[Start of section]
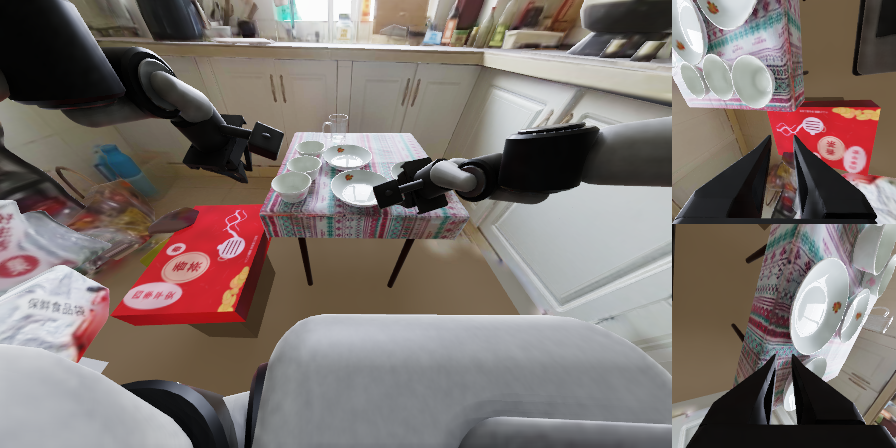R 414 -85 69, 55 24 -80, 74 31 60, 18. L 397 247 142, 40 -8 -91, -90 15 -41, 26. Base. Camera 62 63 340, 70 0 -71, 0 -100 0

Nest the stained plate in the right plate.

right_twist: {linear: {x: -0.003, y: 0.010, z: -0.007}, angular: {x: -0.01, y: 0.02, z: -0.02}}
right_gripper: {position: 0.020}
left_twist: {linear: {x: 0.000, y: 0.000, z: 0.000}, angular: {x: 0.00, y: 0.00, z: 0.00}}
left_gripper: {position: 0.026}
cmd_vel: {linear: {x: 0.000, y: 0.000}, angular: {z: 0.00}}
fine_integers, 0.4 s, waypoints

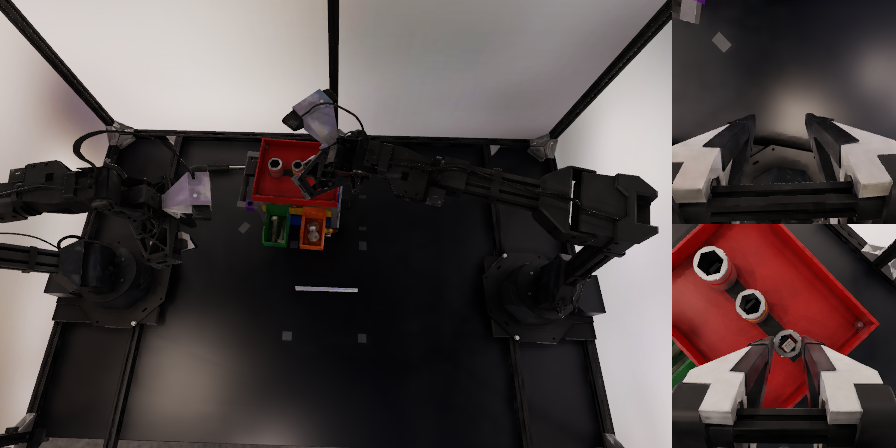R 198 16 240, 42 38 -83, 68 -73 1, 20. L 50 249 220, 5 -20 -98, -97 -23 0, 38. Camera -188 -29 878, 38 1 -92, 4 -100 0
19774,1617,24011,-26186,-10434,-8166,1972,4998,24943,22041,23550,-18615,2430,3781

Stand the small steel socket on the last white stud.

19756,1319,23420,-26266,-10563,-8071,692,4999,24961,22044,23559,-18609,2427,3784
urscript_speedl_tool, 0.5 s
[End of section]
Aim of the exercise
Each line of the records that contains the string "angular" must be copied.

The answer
right_twist: {linear: {x: -0.003, y: 0.010, z: -0.007}, angular: {x: -0.01, y: 0.02, z: -0.02}}
left_twist: {linear: {x: 0.000, y: 0.000, z: 0.000}, angular: {x: 0.00, y: 0.00, z: 0.00}}
cmd_vel: {linear: {x: 0.000, y: 0.000}, angular: {z: 0.00}}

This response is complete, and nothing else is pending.